Obese mice on a HFD develop a novel population of classically activated M1 macrophages in their adipose tissue, increased inflammatory gene expression, and decreased anti-inflammatory IL-1090. These mice have an increased ratio of M1 to M2 macrophages in adipose tissue due to M1 macrophage infiltration that is dependent on dendritic cells91. The obesity-driven events initiating inflammation and the transition of ATM from M2 to M1, which then recruit T cells have been recently reviewed92,93. Aging is associated with similar changes in visceral adipose tissue in mice including T cell infiltration and a shift towards M1 polarization94. These changes may be mediated by cell adhesion molecules including intercellular adhesion molecule (ICAM-1) and vascular cell adhesion molecule (VCAM-1). ICAM-1 and VCAM-1 mRNA in visceral fat are increased with obesity and are positively associated with CD68 protein levels95. This same association is also seen in the kidney where ICAM-1 is also associated with CD68+ macrophage infiltration and ICAM-1 deficiency is protective against diabetic nephropathy in db/db mice96.
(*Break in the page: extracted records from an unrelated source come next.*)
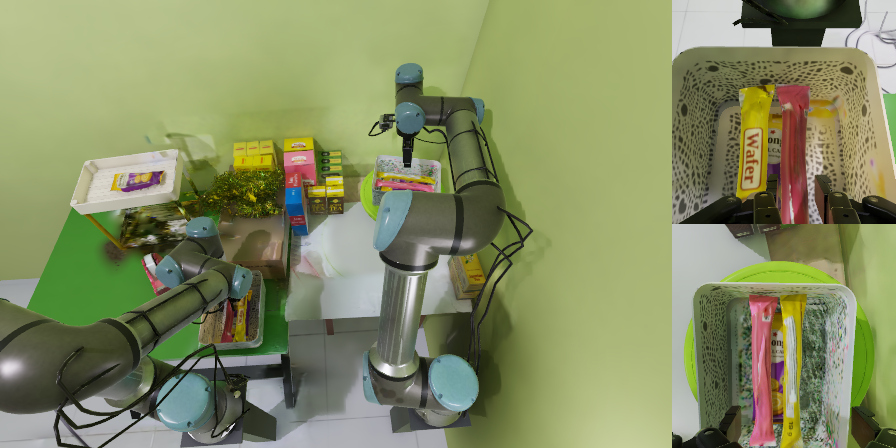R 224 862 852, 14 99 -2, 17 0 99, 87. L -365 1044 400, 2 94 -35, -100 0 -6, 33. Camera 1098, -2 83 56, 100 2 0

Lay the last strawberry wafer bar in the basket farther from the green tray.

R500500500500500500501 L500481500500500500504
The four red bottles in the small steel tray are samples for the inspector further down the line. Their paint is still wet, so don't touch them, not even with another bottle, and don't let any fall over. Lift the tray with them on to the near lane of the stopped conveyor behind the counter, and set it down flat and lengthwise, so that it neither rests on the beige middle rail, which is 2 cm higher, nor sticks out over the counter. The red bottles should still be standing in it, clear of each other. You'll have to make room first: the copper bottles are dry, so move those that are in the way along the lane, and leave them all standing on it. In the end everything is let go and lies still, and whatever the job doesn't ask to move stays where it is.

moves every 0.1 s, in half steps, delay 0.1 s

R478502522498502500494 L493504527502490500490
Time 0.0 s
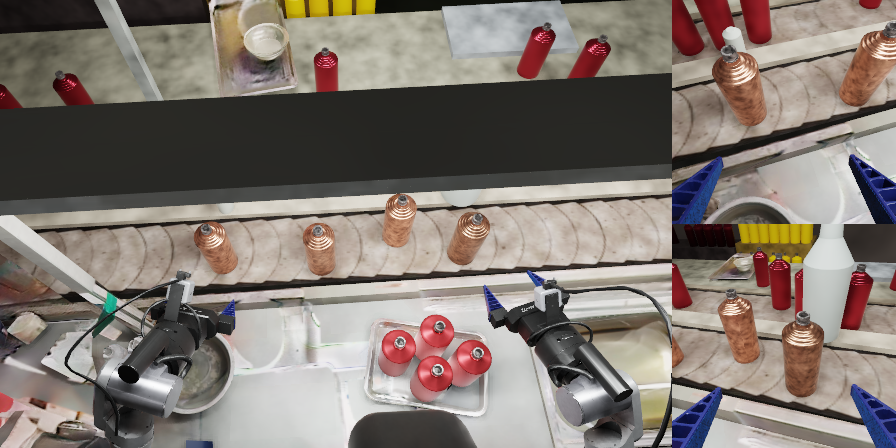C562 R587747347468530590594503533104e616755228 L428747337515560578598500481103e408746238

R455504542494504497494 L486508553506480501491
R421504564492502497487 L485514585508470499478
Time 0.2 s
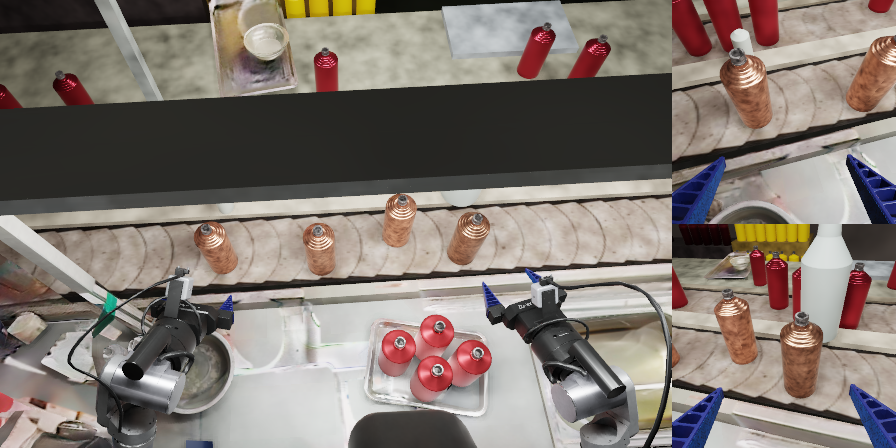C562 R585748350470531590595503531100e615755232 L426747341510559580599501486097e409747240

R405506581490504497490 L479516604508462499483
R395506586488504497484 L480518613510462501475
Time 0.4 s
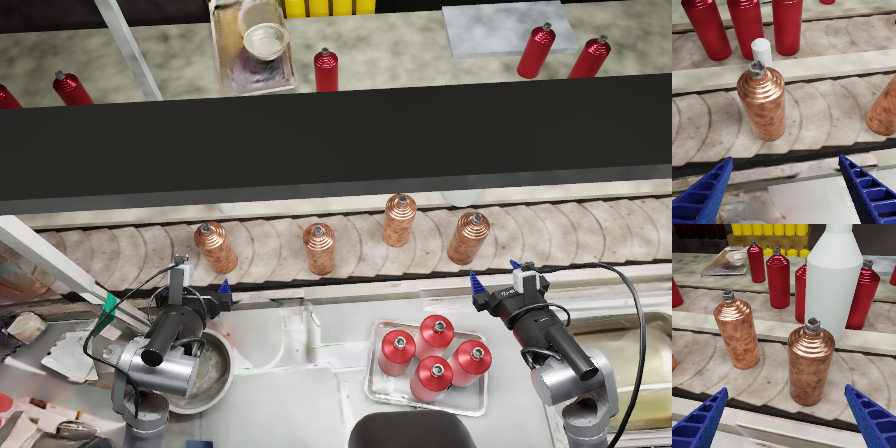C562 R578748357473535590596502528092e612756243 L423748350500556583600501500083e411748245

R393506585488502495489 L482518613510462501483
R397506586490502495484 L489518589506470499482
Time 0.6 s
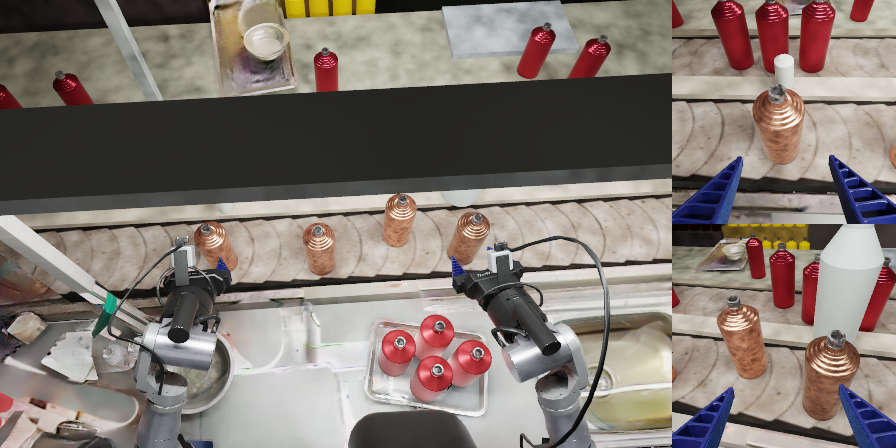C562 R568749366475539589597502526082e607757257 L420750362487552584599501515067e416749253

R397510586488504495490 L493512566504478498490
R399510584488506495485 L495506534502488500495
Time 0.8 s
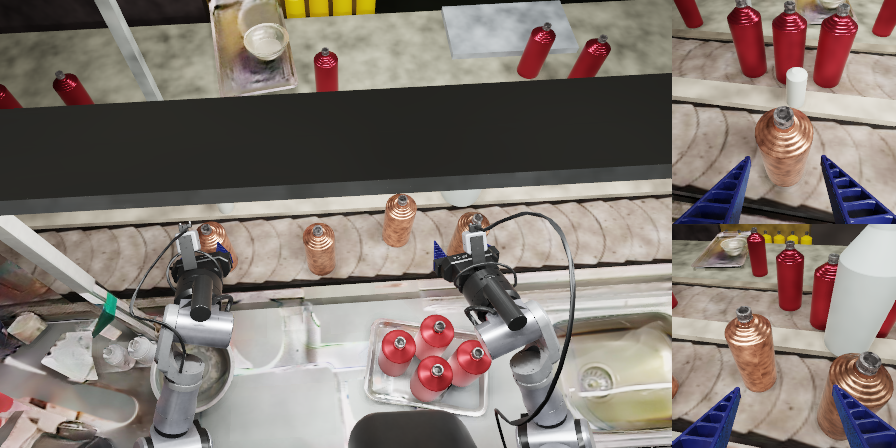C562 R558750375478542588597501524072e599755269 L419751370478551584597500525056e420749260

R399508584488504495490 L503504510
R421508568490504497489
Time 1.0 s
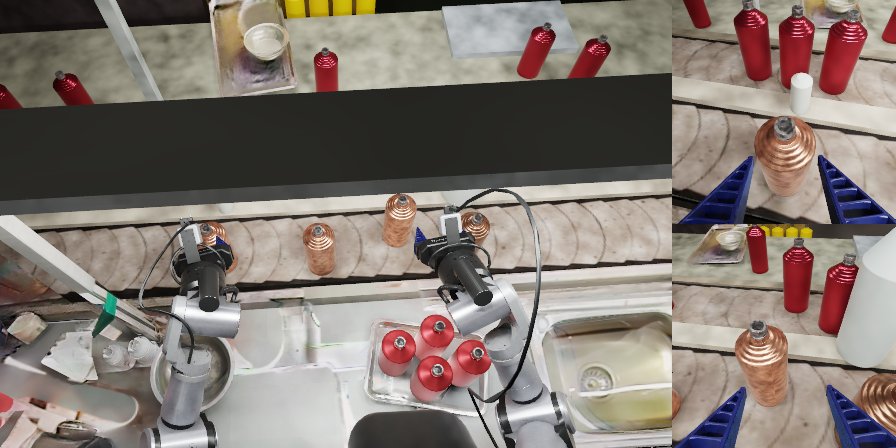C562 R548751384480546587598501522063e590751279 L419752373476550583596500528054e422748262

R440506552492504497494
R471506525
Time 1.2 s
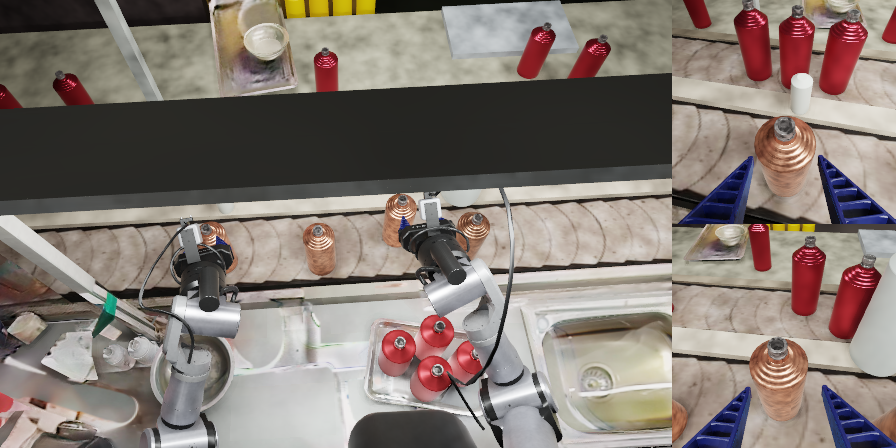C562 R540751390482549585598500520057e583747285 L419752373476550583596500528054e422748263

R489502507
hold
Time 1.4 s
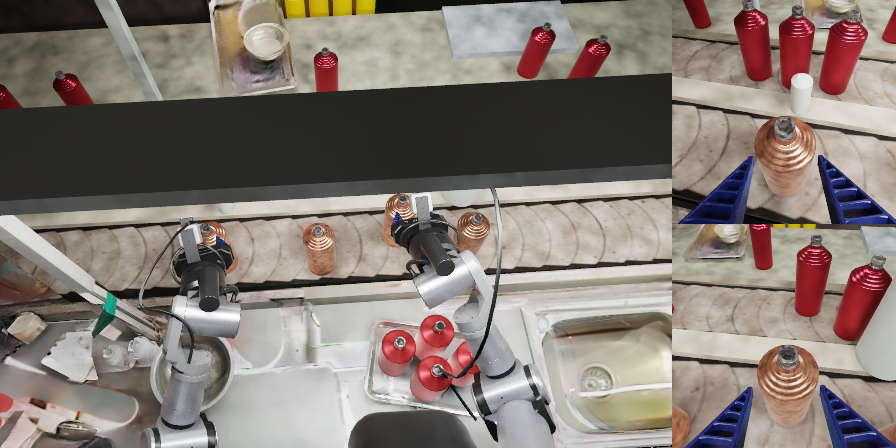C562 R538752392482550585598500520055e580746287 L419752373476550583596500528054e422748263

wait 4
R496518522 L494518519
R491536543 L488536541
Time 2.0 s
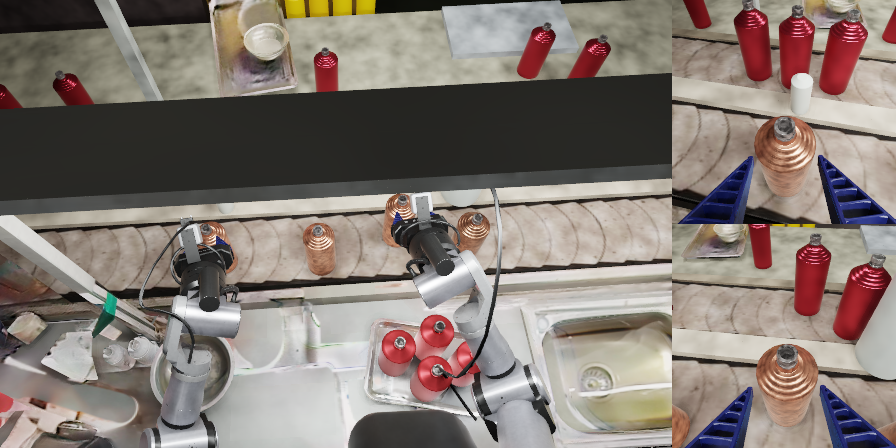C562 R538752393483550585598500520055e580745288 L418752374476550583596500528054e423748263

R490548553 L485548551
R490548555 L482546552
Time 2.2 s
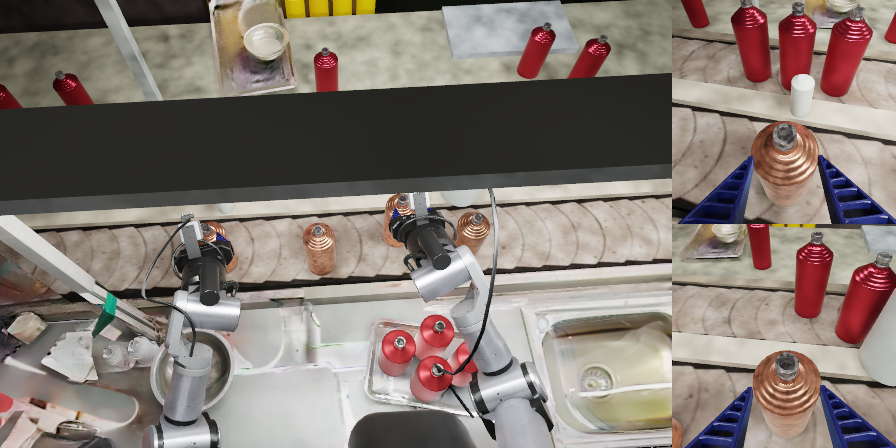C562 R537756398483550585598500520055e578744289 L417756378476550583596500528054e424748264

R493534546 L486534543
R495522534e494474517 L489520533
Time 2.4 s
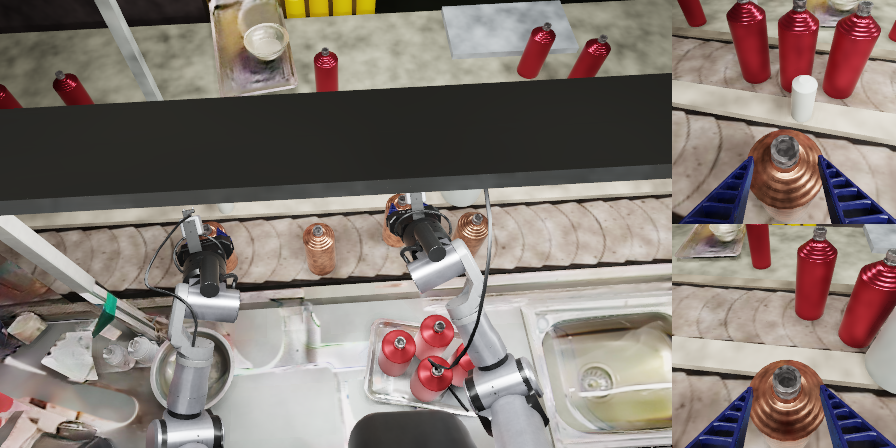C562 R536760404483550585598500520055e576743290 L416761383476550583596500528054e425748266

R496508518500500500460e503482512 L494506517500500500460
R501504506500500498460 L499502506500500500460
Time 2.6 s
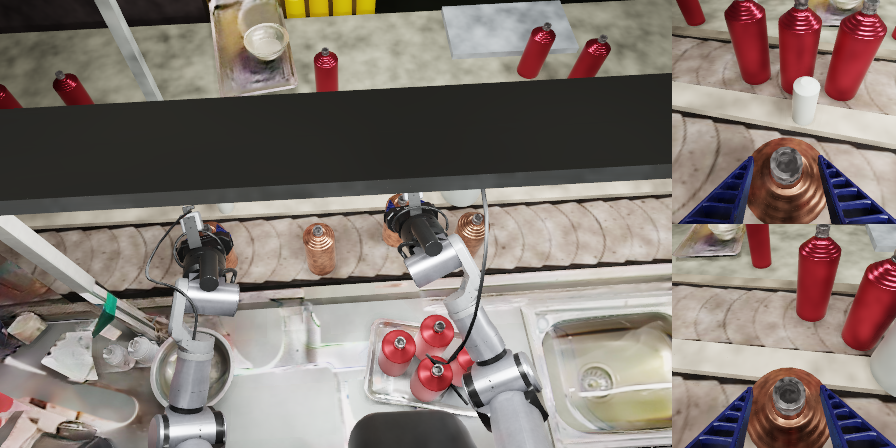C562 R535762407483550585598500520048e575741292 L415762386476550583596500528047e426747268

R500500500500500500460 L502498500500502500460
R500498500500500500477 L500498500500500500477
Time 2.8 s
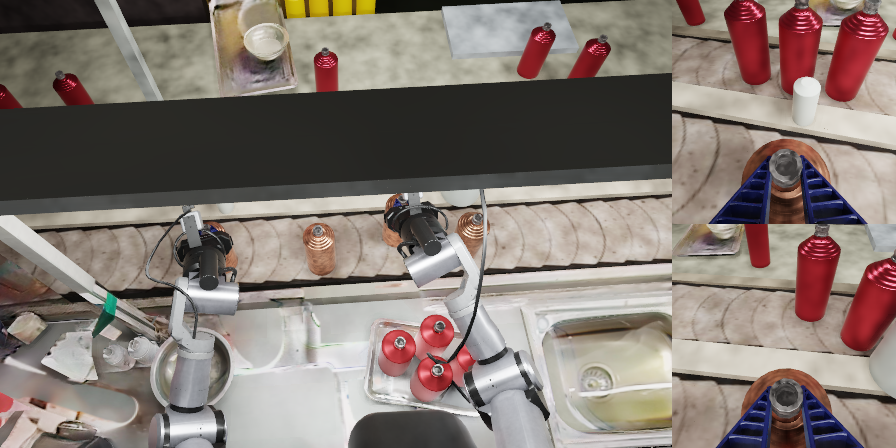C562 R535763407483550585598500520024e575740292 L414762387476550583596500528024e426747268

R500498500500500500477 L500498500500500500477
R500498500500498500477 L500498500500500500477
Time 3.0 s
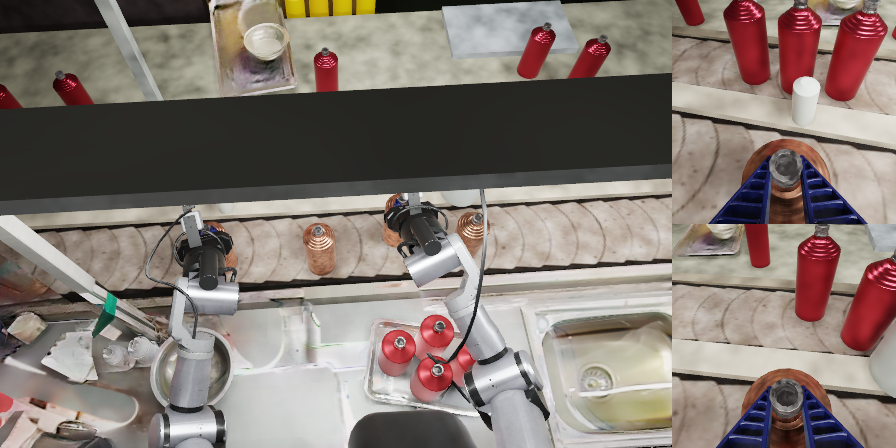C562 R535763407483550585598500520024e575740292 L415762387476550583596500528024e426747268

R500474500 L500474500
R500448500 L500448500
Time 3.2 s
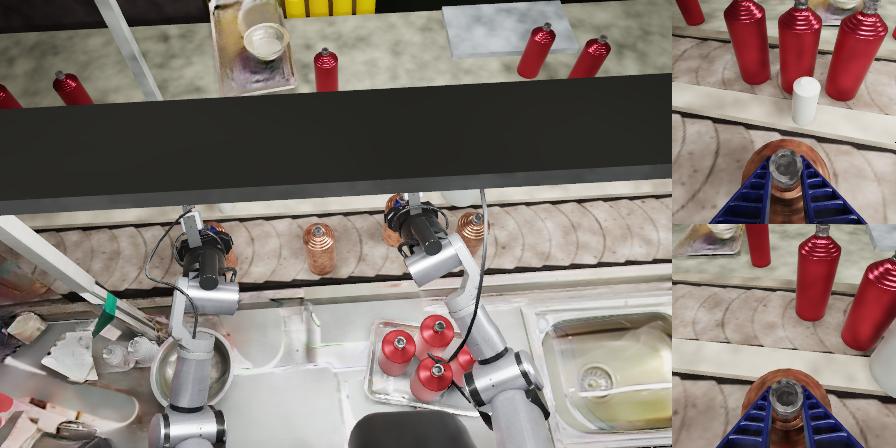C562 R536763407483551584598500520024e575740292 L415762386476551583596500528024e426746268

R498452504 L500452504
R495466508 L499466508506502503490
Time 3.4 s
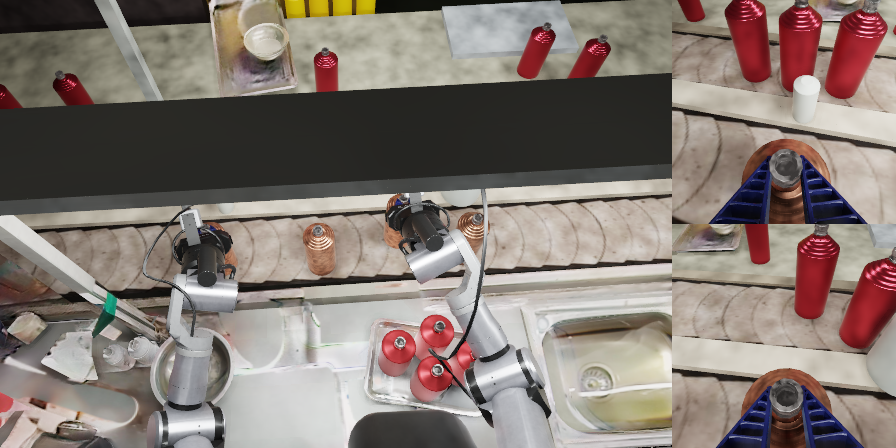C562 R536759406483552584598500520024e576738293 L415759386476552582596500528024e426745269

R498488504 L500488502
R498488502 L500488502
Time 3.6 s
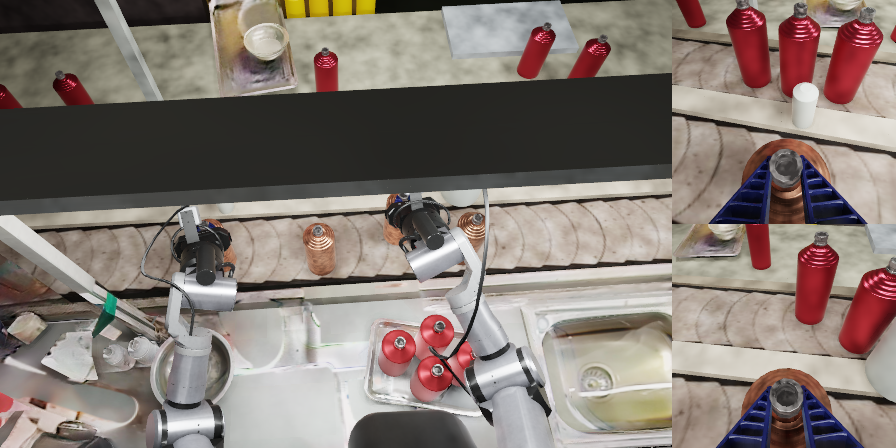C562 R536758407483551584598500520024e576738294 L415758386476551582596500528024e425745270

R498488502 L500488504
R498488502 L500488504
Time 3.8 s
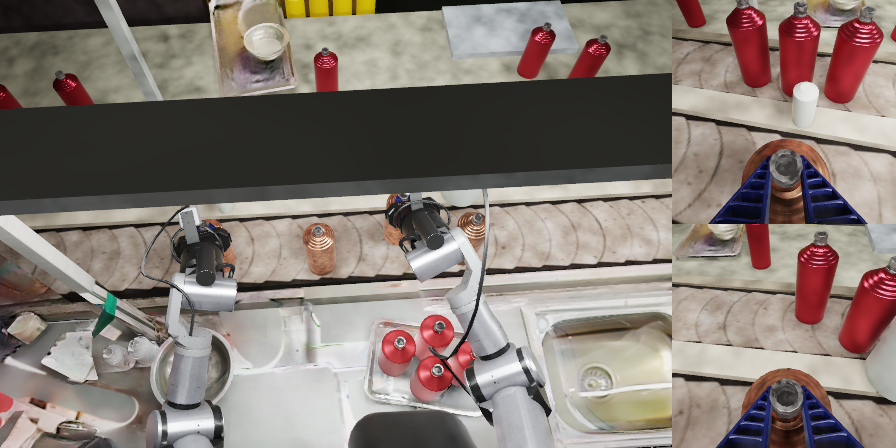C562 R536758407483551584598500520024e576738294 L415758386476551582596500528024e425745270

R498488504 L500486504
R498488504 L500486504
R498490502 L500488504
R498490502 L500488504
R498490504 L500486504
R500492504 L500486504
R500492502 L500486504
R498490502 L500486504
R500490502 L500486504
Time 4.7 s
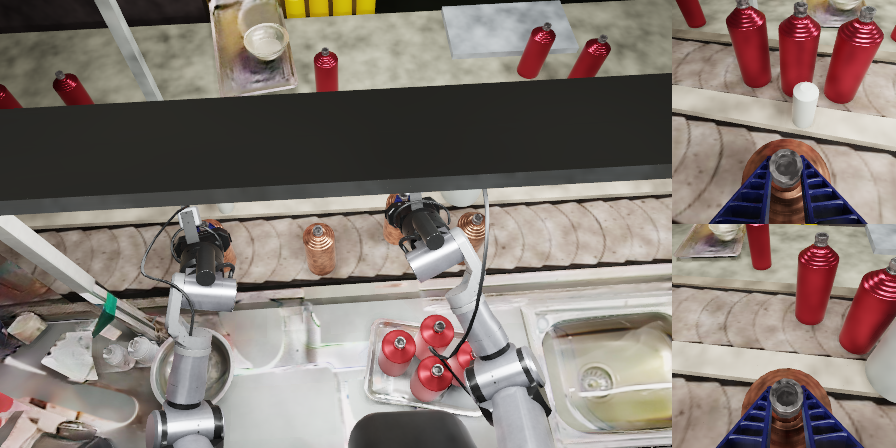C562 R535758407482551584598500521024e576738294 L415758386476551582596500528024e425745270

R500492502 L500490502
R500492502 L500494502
LPS and IFN-γ signal the need for production of reactive oxygen species (ROS) and nitric oxide (NO) for killing of pathogens, which induce irreversible mitochondrial dysfunction. M1 macrophages have increased inducible nitric oxide synthase (iNOS) expression, and knockout iNOS −/− mice do not exhibit the significant increase in M1 markers in epididymal white adipose tissue that is seen in wild type mice on HFD97. NO released by macrophages induces mitochondrial dysfunction by suppressing PGC-1α which can be blocked by rosiglitazone. Pretreatment of macrophages with an iNOS inhibitor reduces mitochondrial dysfunction induced by LPS and IFN-γ and shifts macrophages towards M2 polarization98. Hence, oxidative stress induces M1 macrophage polarization. Acute overnutrition induces systemic oxidative stress and carbonylation and loss of activity of GLUT499.
G6PD is an enzyme that shunts glucose into the pentose phosphate pathway and is upregulated in adipose tissues of patients with diabetes and obesity. This pathway produces NADPH, a cofactor for the ROS-producing enzyme NADPH oxidase. In humans, fat accumulation increases ROS production by dysfunctional adipose tissue, which increases markers systemic oxidative stress100. Nuclear factor kappa-light-chain-enhancer of activated B cells (NFκB) is an important transcriptional regulator of inflammatory pathways that is activated by ROS, TNF-α, LPS, IL-1β, the saturated fatty acid palmitate, and TLR receptor ligands.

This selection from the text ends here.